Try using the Hi-Q midi synth patches. (Right click on each instrument for a drop-down menu to find them).
They will be nearly as good as the real tracks in most instances.
MIDI is not audio, and audio is not MIDI.

MIDI is a set of instructions to play a MIDI enabled instrument (like a hardware or software synthesizer or sampler).

MIDI can be entered either manually with a computer keyboard and/or mouse or played into a sequencer or DAW in real time. I prefer the latter method.

When you play back a MIDI file on your computer it plays using the MIDI synth you select. It could be the software synth provided by your computer, a soft synth plug-in, or an external synth. In any case it will reproduce the original performance, but using your MIDI instrument.
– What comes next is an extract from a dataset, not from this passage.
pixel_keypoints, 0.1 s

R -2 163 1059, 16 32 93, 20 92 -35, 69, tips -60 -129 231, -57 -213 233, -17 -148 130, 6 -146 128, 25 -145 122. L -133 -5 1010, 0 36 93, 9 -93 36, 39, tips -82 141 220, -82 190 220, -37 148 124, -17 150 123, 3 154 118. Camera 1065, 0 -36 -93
I have plenty of synths, and the same voice (patch) does not sound the same on any of the two synths. Why? MIDI contains no sound data, it just tells the synth what to play. The synth is the instrument.

It's like playing something on an acoustic guitar, and playing the exact same thing on an electric. The music is the same, but the tone is different.
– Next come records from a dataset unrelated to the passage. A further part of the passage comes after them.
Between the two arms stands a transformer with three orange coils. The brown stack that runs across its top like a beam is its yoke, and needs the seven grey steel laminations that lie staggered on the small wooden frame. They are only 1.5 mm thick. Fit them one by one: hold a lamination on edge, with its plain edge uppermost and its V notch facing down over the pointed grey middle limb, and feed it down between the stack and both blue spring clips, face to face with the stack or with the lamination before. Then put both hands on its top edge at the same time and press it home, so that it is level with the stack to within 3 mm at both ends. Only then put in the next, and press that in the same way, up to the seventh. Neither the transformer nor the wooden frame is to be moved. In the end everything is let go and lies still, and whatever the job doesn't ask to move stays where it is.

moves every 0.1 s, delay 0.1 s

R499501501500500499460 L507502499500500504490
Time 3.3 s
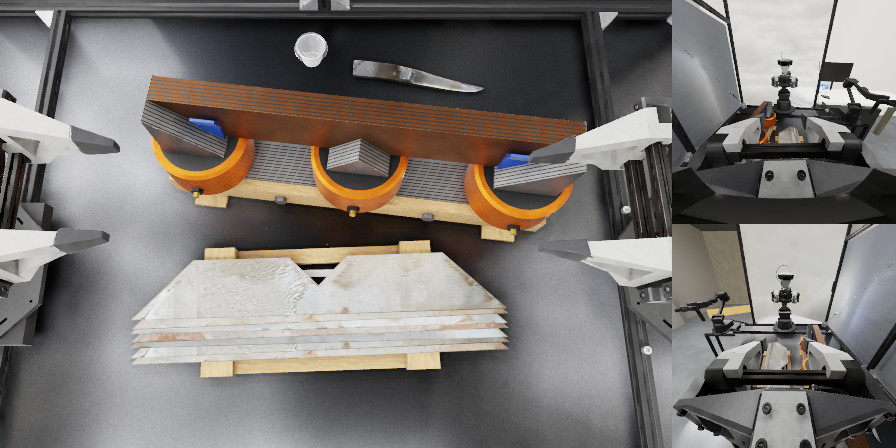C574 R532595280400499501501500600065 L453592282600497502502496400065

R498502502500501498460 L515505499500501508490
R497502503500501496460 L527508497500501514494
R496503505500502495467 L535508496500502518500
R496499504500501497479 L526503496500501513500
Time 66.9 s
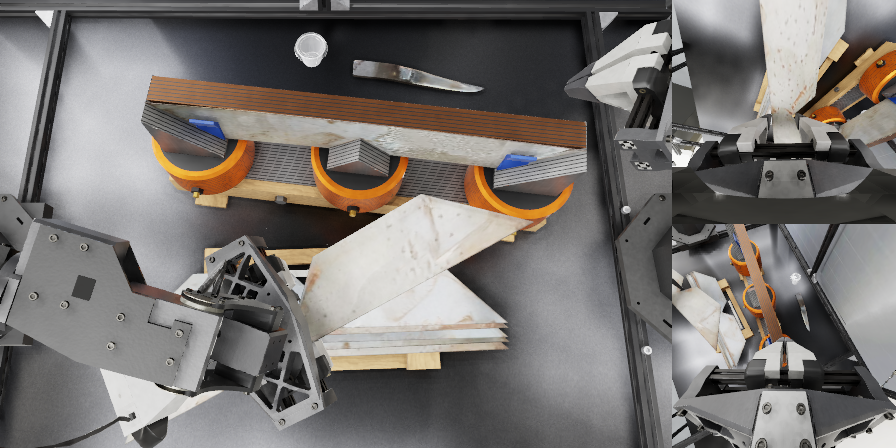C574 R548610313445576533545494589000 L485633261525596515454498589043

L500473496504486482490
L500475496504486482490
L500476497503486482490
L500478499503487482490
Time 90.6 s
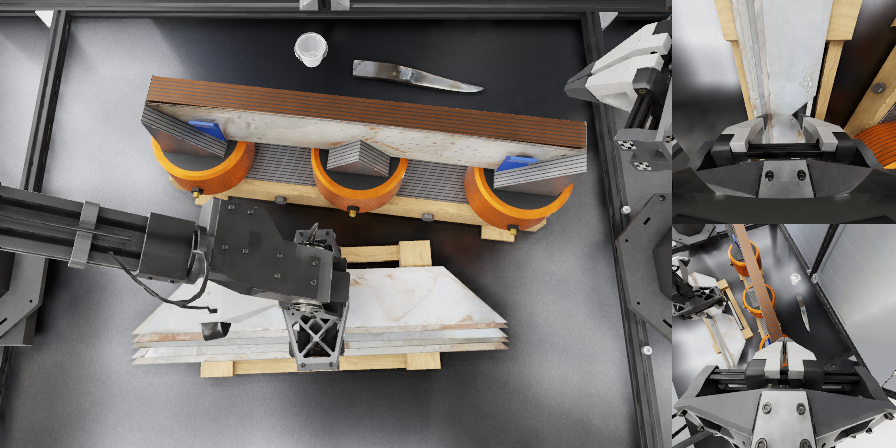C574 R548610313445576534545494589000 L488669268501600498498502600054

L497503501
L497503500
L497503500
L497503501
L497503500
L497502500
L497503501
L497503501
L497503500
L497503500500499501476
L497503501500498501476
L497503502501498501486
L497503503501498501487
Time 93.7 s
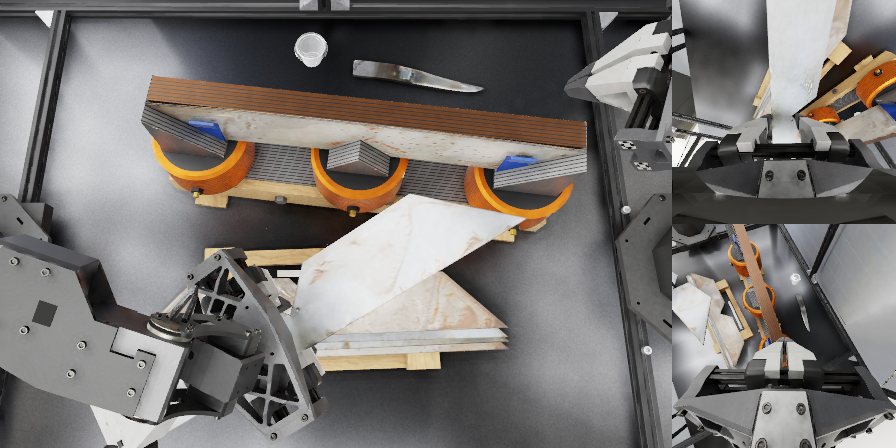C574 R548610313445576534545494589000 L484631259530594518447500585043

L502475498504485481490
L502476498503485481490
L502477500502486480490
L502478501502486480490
So the MIDI information on two different synths can be like that.

If you want to record the output of your chosen synth, and turn the MIDI information into an audio track, you can, there are plenty of tutorials on this. You could use most DAWs to perform this trick.
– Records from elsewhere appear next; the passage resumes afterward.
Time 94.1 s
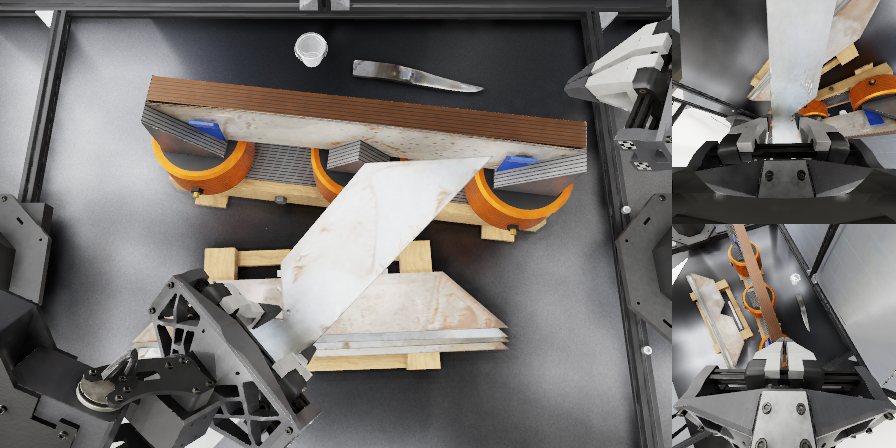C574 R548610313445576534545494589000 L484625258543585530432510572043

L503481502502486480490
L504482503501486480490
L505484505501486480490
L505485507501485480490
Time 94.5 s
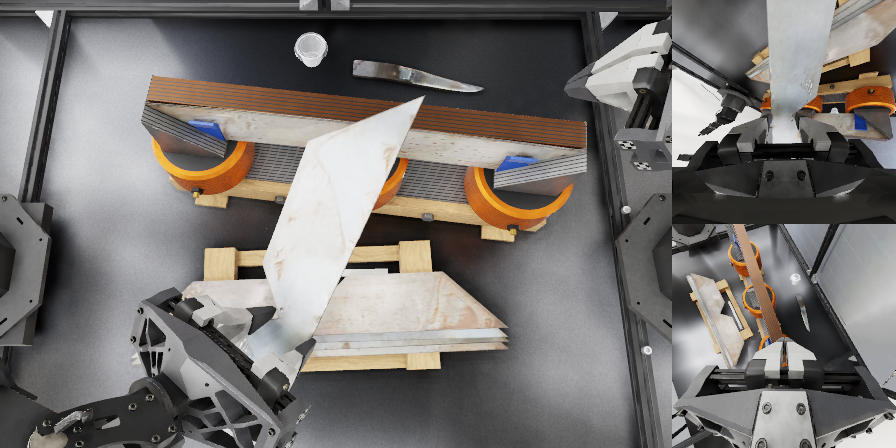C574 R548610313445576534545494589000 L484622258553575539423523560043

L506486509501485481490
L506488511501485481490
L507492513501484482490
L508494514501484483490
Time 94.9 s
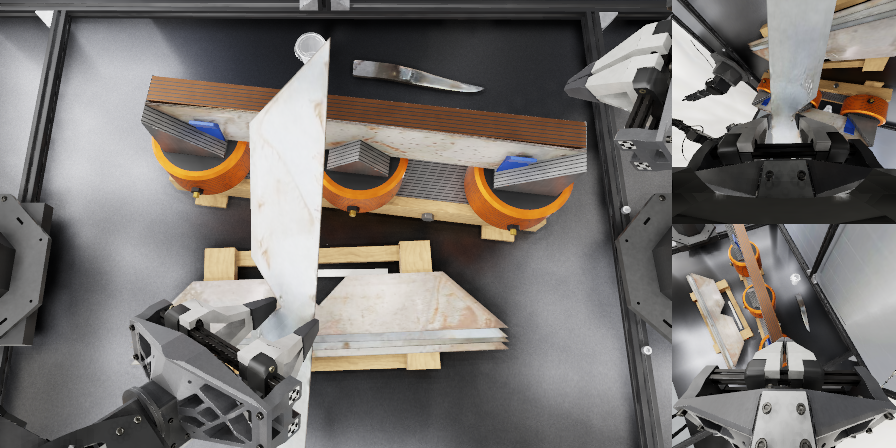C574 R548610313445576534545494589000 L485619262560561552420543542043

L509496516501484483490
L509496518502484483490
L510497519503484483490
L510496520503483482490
If you want to turn a MIDI track into a Real Track, that's a different subject all together, and as far as I know, it cannot be done.

Insights and incites by Notes
Actually it can be done, it's called using a sampler. A sampler will use samples played by a real player in a studio same as the Real Track musicians with one huge difference.

Here's where noobs get confused. That musician who's recording for a sampler is only playing one note at a time. The Real Tracks musicians are playing phrases not just single notes. That means the RT's sound much more realistic because there's no midi involved, you're hearing recorded phrases done by the best in the business. The downside to that is you cannot tell a RT what to play, what they laid down in the studio is what you get.

That means even if you use the best midi synth or sampler in the world it still will not sound as good as a Real Track. Individual notes could sound the same but you're still simply triggering single notes. If you created a midi track to play the same notes as a Real Track you're still missing all the "live player in a studio" nuances coming from the RT recording because it's full phrases not single notes.

Bob
Bob is correct, to a point.

Depending on your synth and synth controller you can play phrases, chords, and plenty of nuances like pitch bend, volume changes, distortion, flutter tongue, legato, slurs, trills, mordents, sforzando, and so on. A good synth will change the tone of the instrument with the force played (most instruments getting brighter as they play louder). I have a sax patch that will actually allow the synth to change the vowel sound from ooh to aah the way a sax player does by changing the shape of his/her mouth.

A MIDI synth can get every bit as expressive as a live performer, but it will still be a synth creating the voice.

That's neither a plus or a minus. Some synths have great voices, others cheesy voices.

Some synths can respond to all 128 continuous controllers (those are the ones that allow the player to express nuances) and some only a limited number.

The question that comes to mind is why do you want to change a MIDI track into a Real Track anyway? It will sound the same using the synth as a real track as it did as a MIDI track.

MIDI and Audio are both useful tools, they both have their strong points and both have their weaknesses.

Insights and incites by Notes
You're correct Notes, I just didn't want to get into that much detail because this is a Biab forum and presumably the OP is looking for a Biab generated part.

The good synths that can be very expressive do NOT work with Biab because Biab doesn't use those very specific CC's that can change the sound. You can use the sound library of the best synth/sampler in the world as a Biab plugin but the generated part will still sound static because all those different levels of expression that the synth is capable of producing are missing.

This is a whole complex subject that we could spend days writing about.